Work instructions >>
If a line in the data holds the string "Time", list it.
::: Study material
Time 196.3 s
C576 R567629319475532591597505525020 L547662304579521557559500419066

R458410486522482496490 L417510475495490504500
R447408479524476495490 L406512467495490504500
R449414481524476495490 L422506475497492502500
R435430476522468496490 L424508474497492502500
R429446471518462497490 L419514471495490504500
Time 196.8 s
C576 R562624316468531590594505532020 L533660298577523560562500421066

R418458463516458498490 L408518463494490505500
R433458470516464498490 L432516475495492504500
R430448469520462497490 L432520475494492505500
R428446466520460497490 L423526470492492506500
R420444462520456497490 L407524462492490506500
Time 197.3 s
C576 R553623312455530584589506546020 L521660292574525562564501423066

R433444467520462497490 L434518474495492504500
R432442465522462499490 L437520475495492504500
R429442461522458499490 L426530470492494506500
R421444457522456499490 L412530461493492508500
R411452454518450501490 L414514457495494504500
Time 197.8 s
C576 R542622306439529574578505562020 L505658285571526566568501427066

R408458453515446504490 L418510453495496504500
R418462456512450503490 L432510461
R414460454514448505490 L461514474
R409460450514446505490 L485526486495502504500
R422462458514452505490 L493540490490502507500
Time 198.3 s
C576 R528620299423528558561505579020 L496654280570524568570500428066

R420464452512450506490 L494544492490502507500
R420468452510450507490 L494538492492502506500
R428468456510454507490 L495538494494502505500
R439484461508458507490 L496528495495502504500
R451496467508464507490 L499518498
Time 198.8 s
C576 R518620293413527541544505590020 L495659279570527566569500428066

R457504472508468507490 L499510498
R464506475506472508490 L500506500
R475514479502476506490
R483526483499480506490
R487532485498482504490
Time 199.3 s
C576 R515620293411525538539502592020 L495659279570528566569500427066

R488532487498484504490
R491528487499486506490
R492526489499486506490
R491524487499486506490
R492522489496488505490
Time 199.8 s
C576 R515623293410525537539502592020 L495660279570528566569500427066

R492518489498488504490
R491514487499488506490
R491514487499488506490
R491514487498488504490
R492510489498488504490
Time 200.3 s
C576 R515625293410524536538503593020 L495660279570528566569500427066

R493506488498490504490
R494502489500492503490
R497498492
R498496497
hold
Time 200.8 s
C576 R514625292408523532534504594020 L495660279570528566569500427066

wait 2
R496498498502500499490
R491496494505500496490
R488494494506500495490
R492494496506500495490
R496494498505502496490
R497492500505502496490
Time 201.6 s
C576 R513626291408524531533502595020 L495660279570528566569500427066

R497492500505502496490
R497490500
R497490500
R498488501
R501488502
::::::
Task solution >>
Time 196.3 s
Time 196.8 s
Time 197.3 s
Time 197.8 s
Time 198.3 s
Time 198.8 s
Time 199.3 s
Time 199.8 s
Time 200.3 s
Time 200.8 s
Time 201.6 s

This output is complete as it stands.